Come è risaputo, Sony pone sempre una certa importanza al comparto fotografico dei suoi telefonini. Per questo, ha portato a bordo di Xperia 10 due camere da 13 + 5 megapixel, che diventano sul Plus una 12 e una 8 megapixel. Ciò permette di catturare immagini di qualità, anche con il rinomato effetto bokeh e di registrare video in 4K ne formato nativo, che sa molto di cinematografico, in 21:9. Nel solo caso dell’Xperia 10 Plus, lo zoom 2X è ottico, guadagnando in conservazione dei dettagli quando ci si avvicina al soggetto da riprendere. Non manca la funzionalità SteadyShot, per minimizzare le sfocature nei video, anche in movimento.

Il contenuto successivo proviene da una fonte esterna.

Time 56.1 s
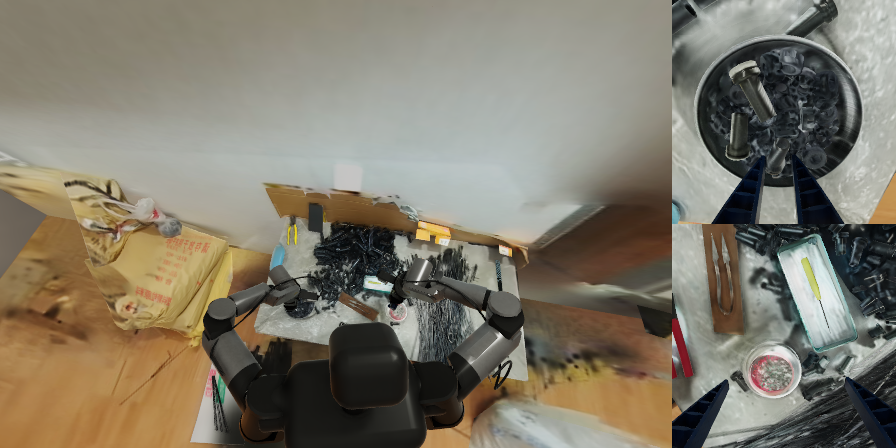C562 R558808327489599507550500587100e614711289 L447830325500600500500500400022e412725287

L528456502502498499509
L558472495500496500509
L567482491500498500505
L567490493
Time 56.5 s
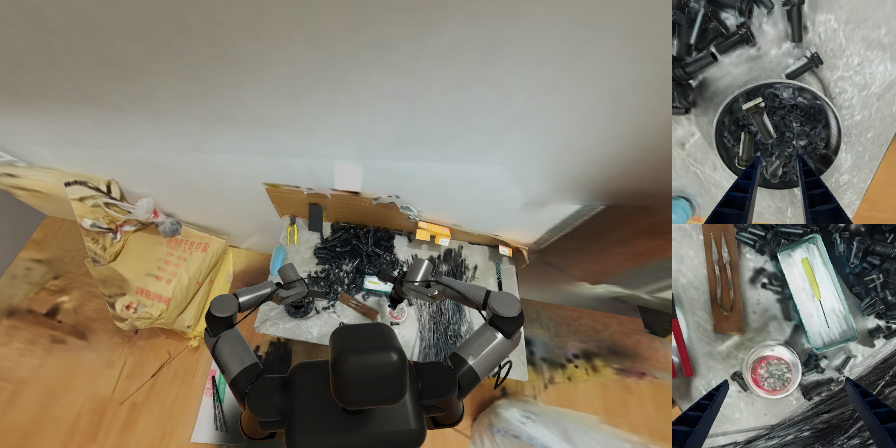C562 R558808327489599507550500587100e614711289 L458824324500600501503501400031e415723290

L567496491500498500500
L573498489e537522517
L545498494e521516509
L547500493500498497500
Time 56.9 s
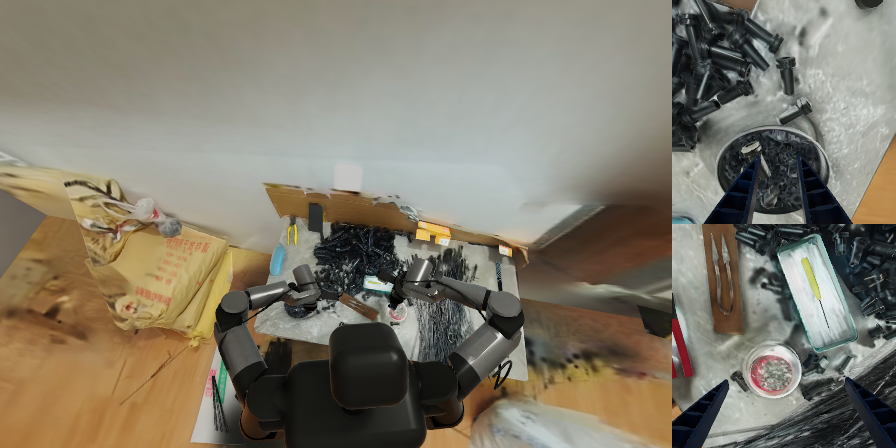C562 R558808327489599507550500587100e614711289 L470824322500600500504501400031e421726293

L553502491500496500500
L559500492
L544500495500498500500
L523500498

Punto di forza il reparto audio, con la tecnologia Sony Digital Sound Enhancement Engine, che migliora in autonomia i file audio compressi, rendendo i suoni molto vicini all’alta risoluzione (impossibile arrivare all’HD originale, se non lo è).

Prezzi e disponibilità

Xperia 10 monta uno Snapdragon 630, nelle colorazioni: Navy, Black, Silver e Pink. Xperia 10 Plus, invece, implementa uno Snapdragon 636, come il fratello minore, pensato per ottimizzare prestazioni e autonomia. Disponibili dal 25 febbraio, i prezzi sono rispettivamente di 349 euro e 429 euro.

Il modello economico, Xperia L3

Al fianco dei due medio gamma, Sony ha presentato anche Xperia L3, un modello più modesto con display da 5,7 pollici HD+ in 18:9 e doppia fotocamera da 12 megapixel + 2 megapixel. Il processore MediaTek Helio P22 (MT6762) non sarà un mostro di potenza (anzi) ma abbinato ad una batteria da 3300 mAh, assicura una durata d’eccezione.

La fotocamera frontale di Xperia è da 8MP e consente anche l’effetto bokeh, oltre ad un flash apportato via schermo che permette di scattare selfie anche in condizioni di scarsa luminosità. Il prezzo è di 199 euro.

La sorpresa: Xperia 1

Arriverà solo a maggio ma ha già mostrato i suoi muscoli in fiera l’Xperia 1. Si torna ai 21:9 ma con un reparto hardware decisamente al top. Il processore è uno Snapdragon 855, lo schermo un Ultra Wide 4K Oled High Dynamic Range (HDR) da 6.5 pollici e la fotocamera tripla: 16 mm per ampi paesaggi, obiettivo da 26 mm e un teleobiettivo da 52 mm. Tutto qui? No, perché Xperia 1 eredita l’esperienza delle fotocamere a lenti intercambiabili della tecnologia Sony Alpha e il sistema Bionz X per mobile.

L'algoritmo realizza il primo Eye AF (messa a fuoco automatica) su uno smartphone al mondo, per mettere a fuoco lo sguardo e veicolare scatti a raffica con tracking AF/AE fino a 10 fps (Auto Focus ed Auto Exposure). L’app dedicata fa il resto: qualcosa di mai visto su un telefonino, con l’opportunità di godere di un’interfaccia avanzata e degna di piattaforme ben consolidate tra appassionati e professionisti.

Del resto, la stessa qualità delle foto viene tradotta nelle riprese video grazie alla collaborazione con gli ingegneri della divisione di telecamere professionali Sony del marchio CineAlta, con vari settaggi delle impostazioni in Cinema Pro con cui persino modificare la gestione dei colori.

Sia X10 che 1 guardano al pubblico dei videogiocatori, che troveranno nei 21:9 nuove modalità di interazione e divertimento. Sarà anche strano a prima vista, ma il nuovo rapporto dimensionale offre una visione diversa della mobilità che spesso si è persa, in questi mesi, tra display tutti uguali, notch e poche innovazioni di sorta. Sony continua a spingere la sua idea di hi-tech per la massa, consapevole di rappresentare un brand di nicchia, che magari non competerà con le alte vette dell’olimpo dei cellulari ma si assicura un posizionamento ben più elevato delle tante, troppe, cineserie di cui sono pieni i negozi e gli store online.